6 aprile 1320, il grande giorno della Scozia

6 Aprile 2020: avrebbe dovuto essere un grande giorno per la Scozia. 700 anni fa, nell’Abbazia Benedettina di Arbroath, a nord di Dundee, a pochi chilometri dal grigio Mare del Nord, gli scozzesi redigevano un documento con cui sancivano davanti a Dio e davanti agli uomini il loro diritto ad esistere come Nazione.

Il 700° anniversario avrebbe dovuto essere un grande momento nella vita di questa piccola orgogliosa Nazione ancora in cerca di Libertà, ma purtroppo non potrà essere celebrato pubblicamente. L’epidemia del Covid impedirà la grande attesa manifestazione. Tuttavia, non impedirà il ricordo di quello storico avvenimento.

La Dichiarazione di Arbroath non è semplicemente una pietra miliare della lunga, gloriosa e dolorosa storia della Scozia, ma è anche un documento storico significativo per tutti coloro che credono nel valore della libertà e dell’identità. Vediamo di cosa si tratta: agli inizi del XIV la Scozia aveva riconquistato sul campo di battaglia l’indipendenza che il potente e avido vicino inglese le aveva strappato. Nel 1314 un esercito di contadini e cavalieri radunato dal nobile Robert Bruce, di gran lunga inferiore per numero di uomini e per equipaggiamento a quello inglese, ma animato da grande determinazione, coraggio e fede ardente ebbe la meglio sul nemico, facendo sì che il Paese fosse finalmente libero e Bruce riconosciuto Re di Scozia. Tuttavia, trascorsi sei anni da quella straordinaria Battaglia di Bannockburn, la minaccia inglese restava ancora forte. A sud del Vallo di Adriano non ci si voleva rassegnare alla rinuncia del possesso di quella terra, che nemmeno gli Antichi Romani erano riusciti a soggiogare.

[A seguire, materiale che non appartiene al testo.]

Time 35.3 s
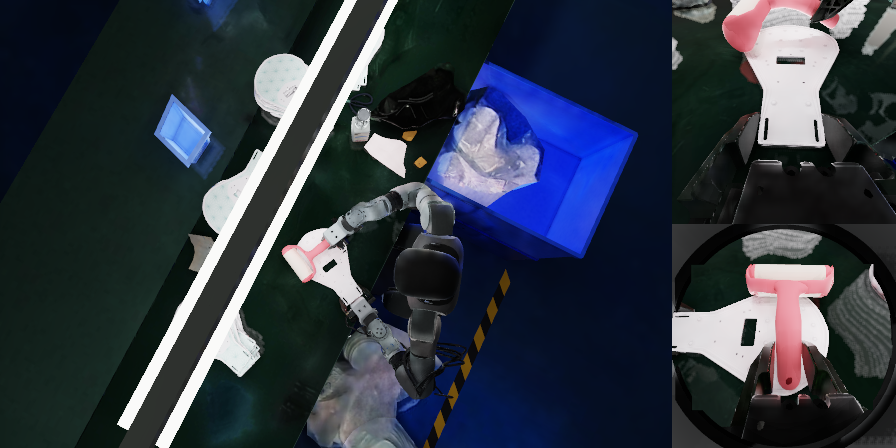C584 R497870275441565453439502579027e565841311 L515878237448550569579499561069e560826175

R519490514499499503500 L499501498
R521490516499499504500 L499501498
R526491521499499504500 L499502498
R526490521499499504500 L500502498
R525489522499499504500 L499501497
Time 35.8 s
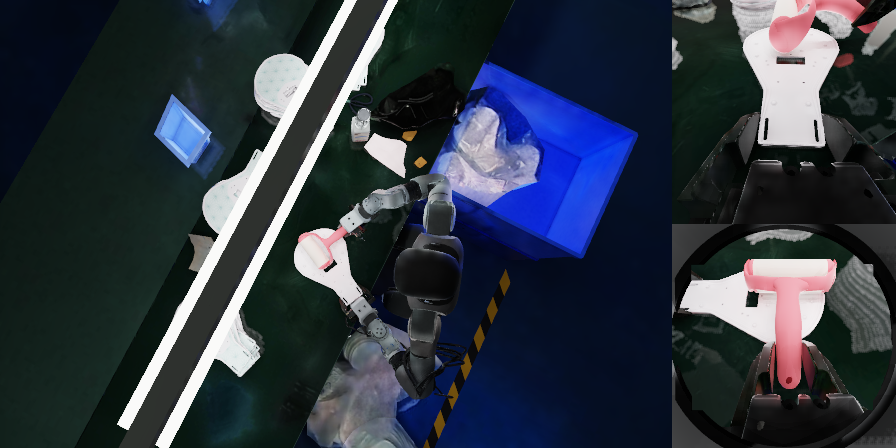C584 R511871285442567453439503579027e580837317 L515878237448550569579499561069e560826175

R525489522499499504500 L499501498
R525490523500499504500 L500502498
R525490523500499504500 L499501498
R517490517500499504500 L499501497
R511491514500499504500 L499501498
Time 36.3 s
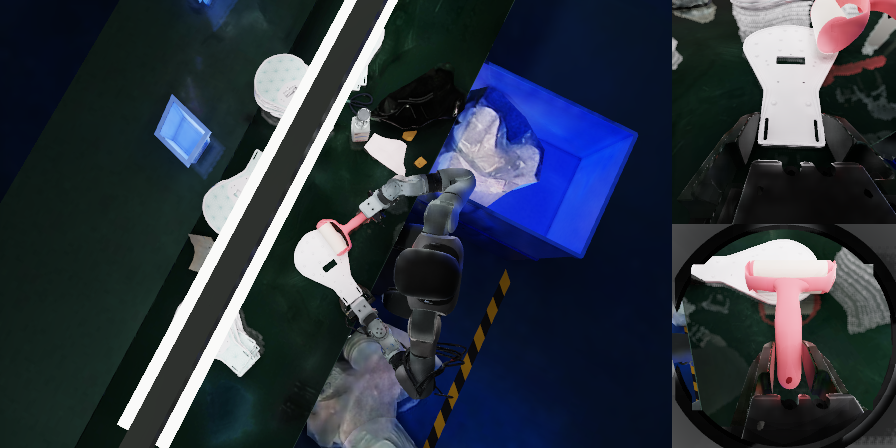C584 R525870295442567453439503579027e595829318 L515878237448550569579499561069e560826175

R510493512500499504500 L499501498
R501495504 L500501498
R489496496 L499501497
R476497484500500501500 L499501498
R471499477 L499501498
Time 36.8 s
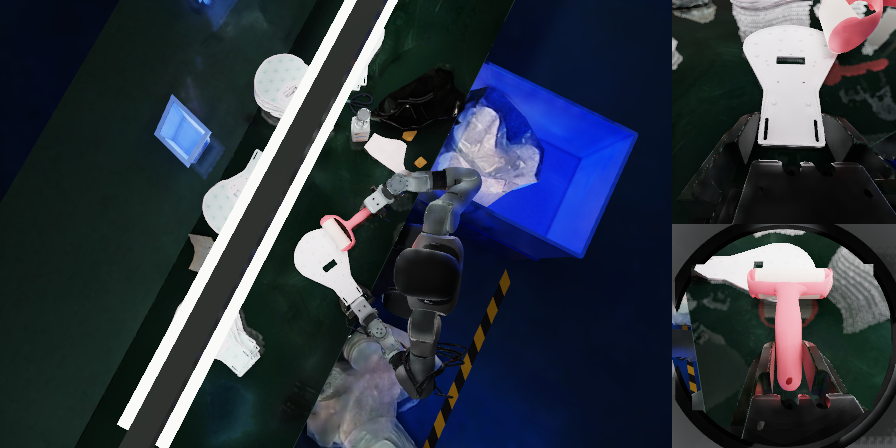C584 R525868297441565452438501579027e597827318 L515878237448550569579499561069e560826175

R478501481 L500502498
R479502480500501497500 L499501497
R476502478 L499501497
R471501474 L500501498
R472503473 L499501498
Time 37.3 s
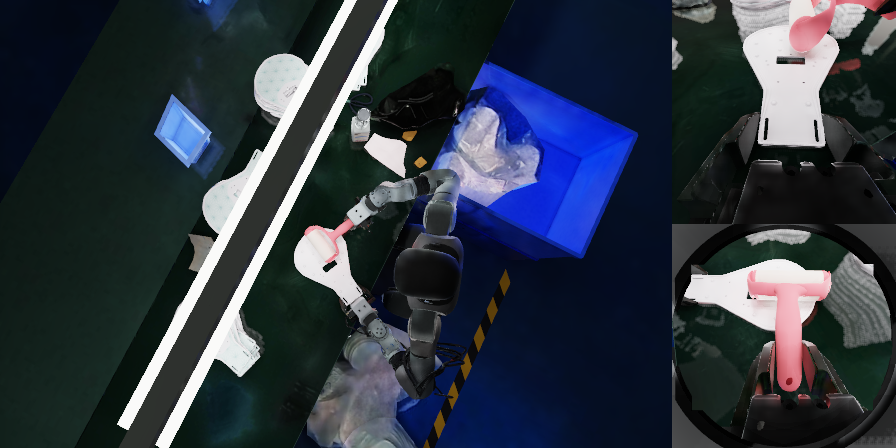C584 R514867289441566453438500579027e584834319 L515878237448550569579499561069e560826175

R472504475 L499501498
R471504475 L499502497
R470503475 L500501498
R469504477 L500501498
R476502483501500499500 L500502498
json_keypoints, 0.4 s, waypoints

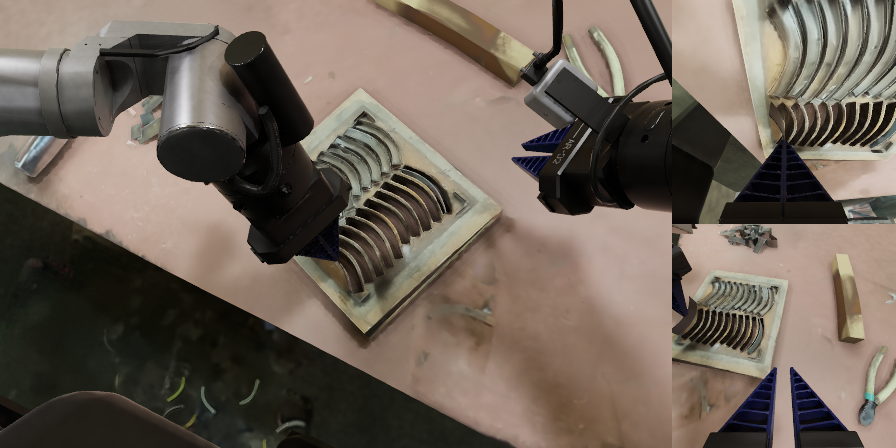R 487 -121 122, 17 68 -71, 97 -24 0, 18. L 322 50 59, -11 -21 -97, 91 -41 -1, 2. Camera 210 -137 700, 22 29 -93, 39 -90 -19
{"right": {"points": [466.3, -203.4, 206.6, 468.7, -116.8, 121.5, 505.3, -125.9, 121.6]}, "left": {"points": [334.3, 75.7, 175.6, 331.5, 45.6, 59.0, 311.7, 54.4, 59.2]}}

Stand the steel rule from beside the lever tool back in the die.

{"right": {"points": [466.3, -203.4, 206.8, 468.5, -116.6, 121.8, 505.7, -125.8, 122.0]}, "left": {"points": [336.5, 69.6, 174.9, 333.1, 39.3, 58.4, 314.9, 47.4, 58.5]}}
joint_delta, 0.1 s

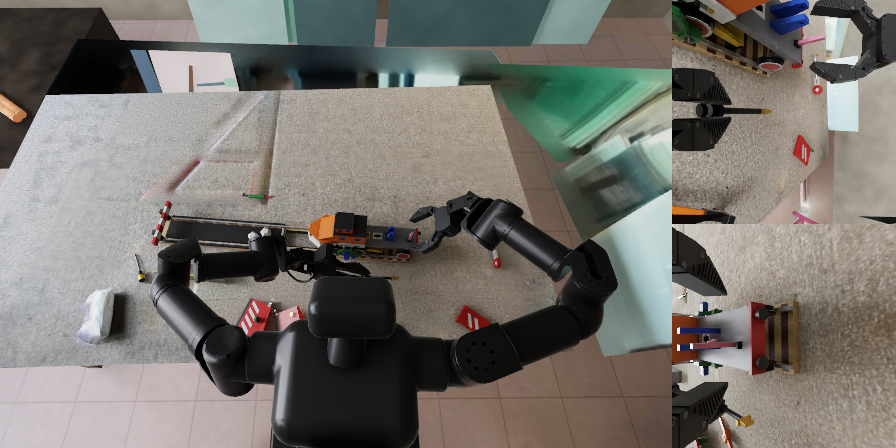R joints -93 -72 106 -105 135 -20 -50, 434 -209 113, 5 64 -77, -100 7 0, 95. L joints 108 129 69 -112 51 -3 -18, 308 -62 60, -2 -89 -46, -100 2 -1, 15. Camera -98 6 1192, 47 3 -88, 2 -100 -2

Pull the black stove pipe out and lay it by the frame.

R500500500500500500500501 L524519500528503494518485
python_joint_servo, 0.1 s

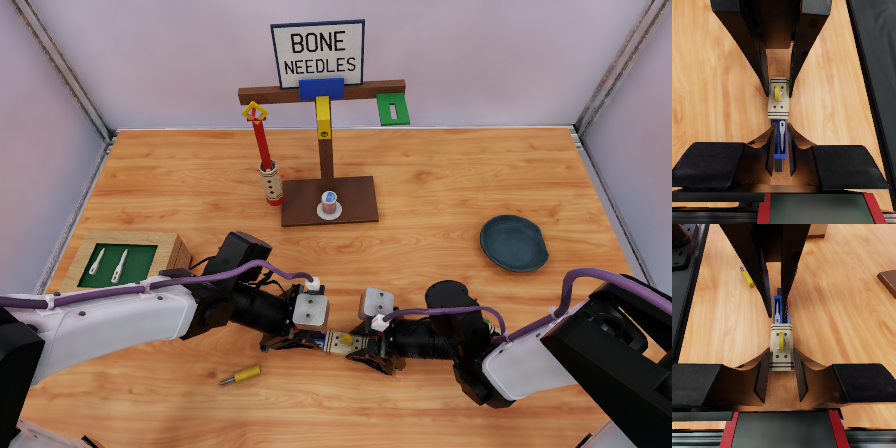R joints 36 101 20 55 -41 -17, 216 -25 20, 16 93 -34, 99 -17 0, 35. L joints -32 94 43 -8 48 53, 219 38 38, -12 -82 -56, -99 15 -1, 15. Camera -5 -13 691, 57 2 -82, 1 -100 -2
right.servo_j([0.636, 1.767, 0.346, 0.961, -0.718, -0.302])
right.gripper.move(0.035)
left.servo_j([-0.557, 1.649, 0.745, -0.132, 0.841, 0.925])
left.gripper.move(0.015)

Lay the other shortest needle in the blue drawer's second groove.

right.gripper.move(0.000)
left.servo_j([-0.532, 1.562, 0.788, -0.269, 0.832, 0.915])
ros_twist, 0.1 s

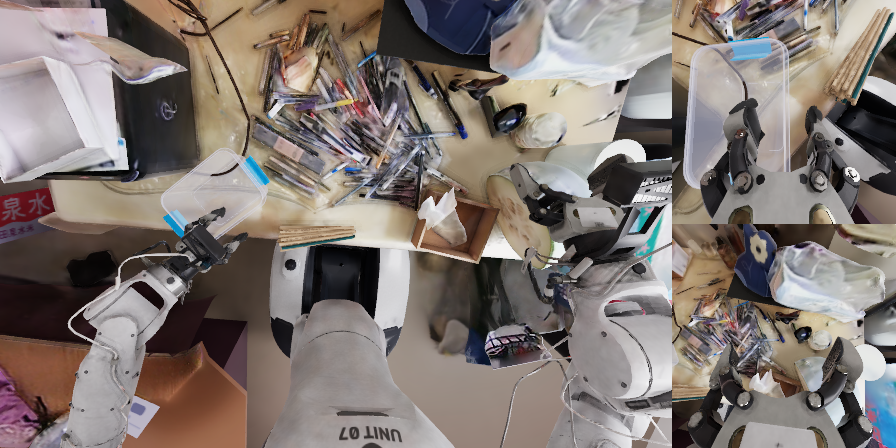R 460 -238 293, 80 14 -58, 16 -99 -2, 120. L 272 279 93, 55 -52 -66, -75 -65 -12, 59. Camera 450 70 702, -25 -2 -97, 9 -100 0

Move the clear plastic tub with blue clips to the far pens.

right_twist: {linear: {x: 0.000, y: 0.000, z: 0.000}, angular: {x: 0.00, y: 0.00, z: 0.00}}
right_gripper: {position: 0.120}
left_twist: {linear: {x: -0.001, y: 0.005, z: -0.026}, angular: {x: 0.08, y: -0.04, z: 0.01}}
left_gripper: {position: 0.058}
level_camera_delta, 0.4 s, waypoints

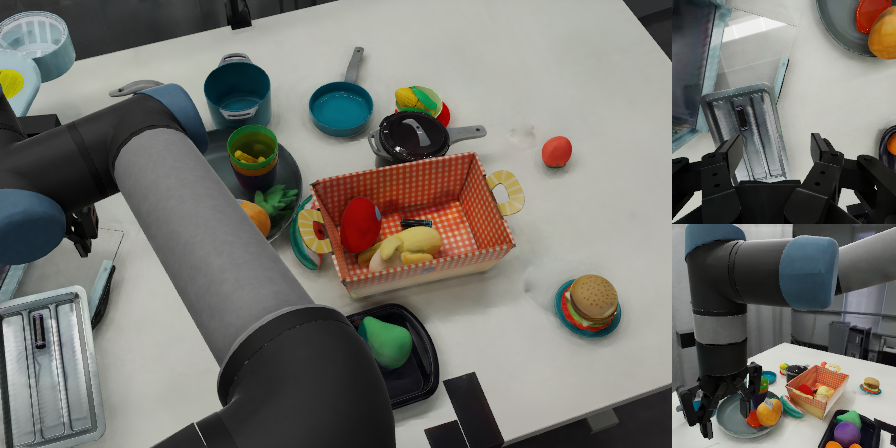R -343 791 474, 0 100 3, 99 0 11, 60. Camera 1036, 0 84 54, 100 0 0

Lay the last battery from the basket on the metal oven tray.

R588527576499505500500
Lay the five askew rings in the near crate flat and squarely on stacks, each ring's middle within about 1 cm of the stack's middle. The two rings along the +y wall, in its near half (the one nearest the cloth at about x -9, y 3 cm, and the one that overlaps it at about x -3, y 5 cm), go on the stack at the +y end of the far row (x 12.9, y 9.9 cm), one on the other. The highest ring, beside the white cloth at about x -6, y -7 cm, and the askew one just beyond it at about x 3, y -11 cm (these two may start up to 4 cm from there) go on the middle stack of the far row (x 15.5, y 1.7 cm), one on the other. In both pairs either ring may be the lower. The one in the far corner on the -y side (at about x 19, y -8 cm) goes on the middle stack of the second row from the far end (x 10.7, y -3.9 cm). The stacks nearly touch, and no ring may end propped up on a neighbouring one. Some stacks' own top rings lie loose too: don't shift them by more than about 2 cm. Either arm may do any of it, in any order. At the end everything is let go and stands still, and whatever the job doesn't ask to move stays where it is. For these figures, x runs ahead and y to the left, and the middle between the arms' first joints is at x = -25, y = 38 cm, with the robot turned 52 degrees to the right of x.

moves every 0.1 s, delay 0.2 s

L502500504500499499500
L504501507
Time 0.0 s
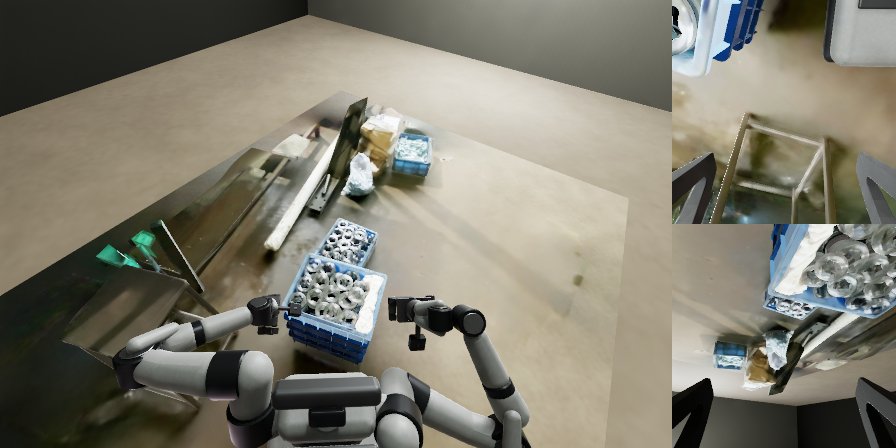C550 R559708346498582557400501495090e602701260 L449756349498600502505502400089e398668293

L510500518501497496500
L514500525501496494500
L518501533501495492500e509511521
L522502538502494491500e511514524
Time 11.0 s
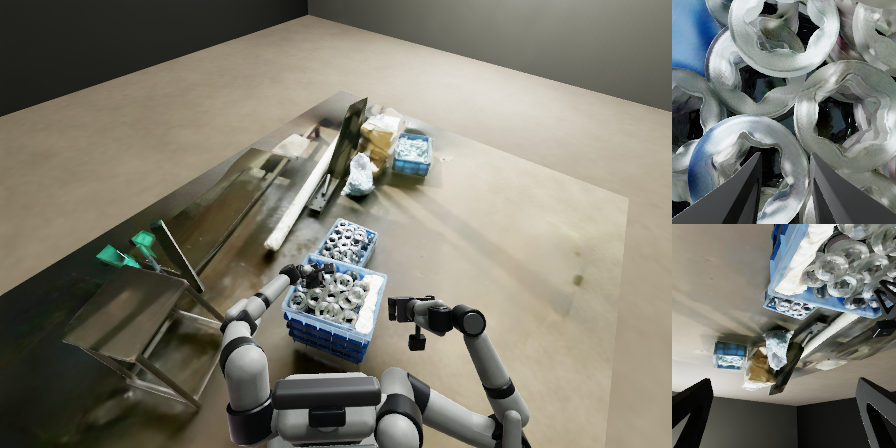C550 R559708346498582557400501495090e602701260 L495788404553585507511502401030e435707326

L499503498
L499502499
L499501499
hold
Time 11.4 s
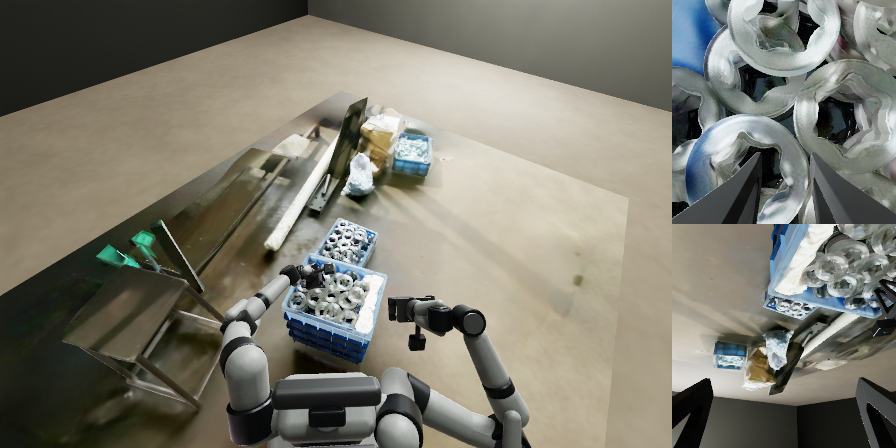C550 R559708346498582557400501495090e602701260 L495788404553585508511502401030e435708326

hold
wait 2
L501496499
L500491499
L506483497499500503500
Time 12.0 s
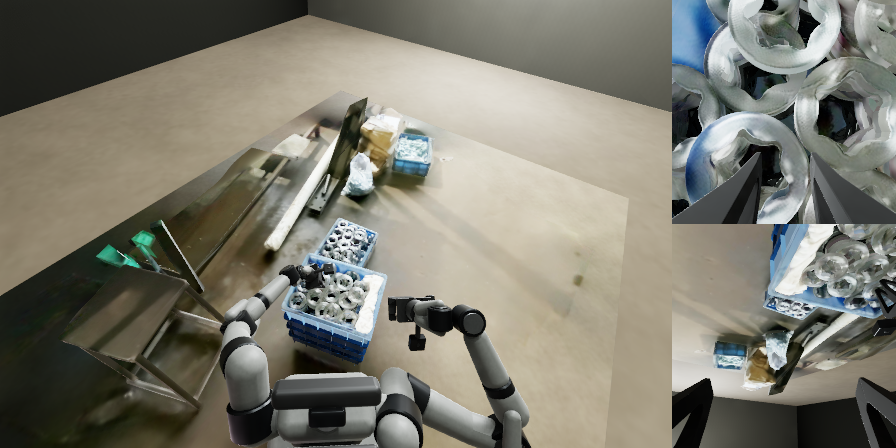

Quello che era necessario fare era sancire il diritto della Scozia ad esistere liberamente nel consesso delle nazioni. Per ottenere questo, i nobili scozzesi, radunati presso l’Abbazia di Arbroath, scrissero una lunga lettera al Vicario di Cristo, il Papa, esponendo le ragioni delle proprie richieste, chiedendo che fossero legittimate da colui che in terra rappresenta Nostro Signore e la Sua volontà. Questa lettera, nota come La Dichiarazione di Arbroath, è un commovente manifesto dello spirito indomitamente teso alla libertà degli scozzesi, e rimane anche come una significativa testimonianza e una conferma di quanto Chesterton affermava riguardo alle leggende che possono diventare più importanti della stessa storia. Nella Dichiarazione, infatti, che fu redatta in un fluente latino quasi certamente dal Cancelliere di re Robert Bruce, l’Abate di Arbroath, troviamo un’interpretazione quasi visionaria e mistica dell’origine degli scozzesi, un popolo che trova nel volere di Dio la ragione stessa del suo essere nazione libera, insieme per un destino comune da compiere.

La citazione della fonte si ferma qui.